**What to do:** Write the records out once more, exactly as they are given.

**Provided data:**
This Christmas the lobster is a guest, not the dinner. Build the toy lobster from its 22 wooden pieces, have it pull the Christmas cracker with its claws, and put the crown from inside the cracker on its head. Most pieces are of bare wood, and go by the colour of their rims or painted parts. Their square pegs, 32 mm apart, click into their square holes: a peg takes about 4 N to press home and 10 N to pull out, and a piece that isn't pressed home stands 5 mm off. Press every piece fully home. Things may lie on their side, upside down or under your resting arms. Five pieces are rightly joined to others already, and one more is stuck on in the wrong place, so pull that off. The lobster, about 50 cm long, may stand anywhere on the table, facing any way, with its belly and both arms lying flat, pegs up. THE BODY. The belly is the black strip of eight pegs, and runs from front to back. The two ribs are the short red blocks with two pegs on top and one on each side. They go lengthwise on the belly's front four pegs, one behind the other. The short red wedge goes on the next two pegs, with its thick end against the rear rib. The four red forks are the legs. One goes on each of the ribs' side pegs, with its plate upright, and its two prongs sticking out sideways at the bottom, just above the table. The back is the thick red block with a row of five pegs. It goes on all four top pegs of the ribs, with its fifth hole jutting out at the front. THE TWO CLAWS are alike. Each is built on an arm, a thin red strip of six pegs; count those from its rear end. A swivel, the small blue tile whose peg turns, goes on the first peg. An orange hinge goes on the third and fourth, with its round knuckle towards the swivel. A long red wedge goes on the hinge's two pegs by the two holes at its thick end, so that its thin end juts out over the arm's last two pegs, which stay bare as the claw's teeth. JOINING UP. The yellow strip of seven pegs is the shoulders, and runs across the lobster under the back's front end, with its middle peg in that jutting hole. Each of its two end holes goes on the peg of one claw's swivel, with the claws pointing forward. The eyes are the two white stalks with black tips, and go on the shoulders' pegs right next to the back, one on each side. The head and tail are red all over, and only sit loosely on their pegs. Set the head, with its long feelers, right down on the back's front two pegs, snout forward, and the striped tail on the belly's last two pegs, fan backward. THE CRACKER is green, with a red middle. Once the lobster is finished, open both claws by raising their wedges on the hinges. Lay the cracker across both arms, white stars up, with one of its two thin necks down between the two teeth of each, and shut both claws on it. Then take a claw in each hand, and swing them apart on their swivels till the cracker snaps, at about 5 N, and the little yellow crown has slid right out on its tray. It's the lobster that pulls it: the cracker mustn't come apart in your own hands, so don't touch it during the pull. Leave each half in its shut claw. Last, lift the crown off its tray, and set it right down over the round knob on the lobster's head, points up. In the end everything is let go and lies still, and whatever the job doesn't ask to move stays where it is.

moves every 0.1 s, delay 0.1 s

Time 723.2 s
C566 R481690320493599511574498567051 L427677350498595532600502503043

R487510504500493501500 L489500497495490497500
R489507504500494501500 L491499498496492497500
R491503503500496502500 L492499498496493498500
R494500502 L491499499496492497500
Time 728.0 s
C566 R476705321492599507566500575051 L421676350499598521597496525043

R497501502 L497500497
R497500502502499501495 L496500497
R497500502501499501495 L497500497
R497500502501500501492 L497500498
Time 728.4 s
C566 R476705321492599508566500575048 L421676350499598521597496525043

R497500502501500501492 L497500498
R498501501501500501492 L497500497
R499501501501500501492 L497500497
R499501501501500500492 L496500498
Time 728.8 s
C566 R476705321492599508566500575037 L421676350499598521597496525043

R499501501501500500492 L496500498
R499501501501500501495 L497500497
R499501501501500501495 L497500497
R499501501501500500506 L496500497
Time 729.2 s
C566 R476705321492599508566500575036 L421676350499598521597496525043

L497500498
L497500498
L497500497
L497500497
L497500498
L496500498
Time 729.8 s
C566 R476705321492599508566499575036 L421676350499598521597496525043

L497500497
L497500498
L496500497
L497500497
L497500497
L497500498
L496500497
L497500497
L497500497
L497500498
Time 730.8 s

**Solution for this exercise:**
This Christmas the lobster is a guest, not the dinner. Build the toy lobster from its 22 wooden pieces, have it pull the Christmas cracker with its claws, and put the crown from inside the cracker on its head. Most pieces are of bare wood, and go by the colour of their rims or painted parts. Their square pegs, 32 mm apart, click into their square holes: a peg takes about 4 N to press home and 10 N to pull out, and a piece that isn't pressed home stands 5 mm off. Press every piece fully home. Things may lie on their side, upside down or under your resting arms. Five pieces are rightly joined to others already, and one more is stuck on in the wrong place, so pull that off. The lobster, about 50 cm long, may stand anywhere on the table, facing any way, with its belly and both arms lying flat, pegs up. THE BODY. The belly is the black strip of eight pegs, and runs from front to back. The two ribs are the short red blocks with two pegs on top and one on each side. They go lengthwise on the belly's front four pegs, one behind the other. The short red wedge goes on the next two pegs, with its thick end against the rear rib. The four red forks are the legs. One goes on each of the ribs' side pegs, with its plate upright, and its two prongs sticking out sideways at the bottom, just above the table. The back is the thick red block with a row of five pegs. It goes on all four top pegs of the ribs, with its fifth hole jutting out at the front. THE TWO CLAWS are alike. Each is built on an arm, a thin red strip of six pegs; count those from its rear end. A swivel, the small blue tile whose peg turns, goes on the first peg. An orange hinge goes on the third and fourth, with its round knuckle towards the swivel. A long red wedge goes on the hinge's two pegs by the two holes at its thick end, so that its thin end juts out over the arm's last two pegs, which stay bare as the claw's teeth. JOINING UP. The yellow strip of seven pegs is the shoulders, and runs across the lobster under the back's front end, with its middle peg in that jutting hole. Each of its two end holes goes on the peg of one claw's swivel, with the claws pointing forward. The eyes are the two white stalks with black tips, and go on the shoulders' pegs right next to the back, one on each side. The head and tail are red all over, and only sit loosely on their pegs. Set the head, with its long feelers, right down on the back's front two pegs, snout forward, and the striped tail on the belly's last two pegs, fan backward. THE CRACKER is green, with a red middle. Once the lobster is finished, open both claws by raising their wedges on the hinges. Lay the cracker across both arms, white stars up, with one of its two thin necks down between the two teeth of each, and shut both claws on it. Then take a claw in each hand, and swing them apart on their swivels till the cracker snaps, at about 5 N, and the little yellow crown has slid right out on its tray. It's the lobster that pulls it: the cracker mustn't come apart in your own hands, so don't touch it during the pull. Leave each half in its shut claw. Last, lift the crown off its tray, and set it right down over the round knob on the lobster's head, points up. In the end everything is let go and lies still, and whatever the job doesn't ask to move stays where it is.

moves every 0.1 s, delay 0.1 s

Time 723.2 s
C566 R481690320493599511574498567051 L427677350498595532600502503043

R487510504500493501500 L489500497495490497500
R489507504500494501500 L491499498496492497500
R491503503500496502500 L492499498496493498500
R494500502 L491499499496492497500
Time 728.0 s
C566 R476705321492599507566500575051 L421676350499598521597496525043

R497501502 L497500497
R497500502502499501495 L496500497
R497500502501499501495 L497500497
R497500502501500501492 L497500498
Time 728.4 s
C566 R476705321492599508566500575048 L421676350499598521597496525043

R497500502501500501492 L497500498
R498501501501500501492 L497500497
R499501501501500501492 L497500497
R499501501501500500492 L496500498
Time 728.8 s
C566 R476705321492599508566500575037 L421676350499598521597496525043

R499501501501500500492 L496500498
R499501501501500501495 L497500497
R499501501501500501495 L497500497
R499501501501500500506 L496500497
Time 729.2 s
C566 R476705321492599508566500575036 L421676350499598521597496525043

L497500498
L497500498
L497500497
L497500497
L497500498
L496500498
Time 729.8 s
C566 R476705321492599508566499575036 L421676350499598521597496525043

L497500497
L497500498
L496500497
L497500497
L497500497
L497500498
L496500497
L497500497
L497500497
L497500498
Time 730.8 s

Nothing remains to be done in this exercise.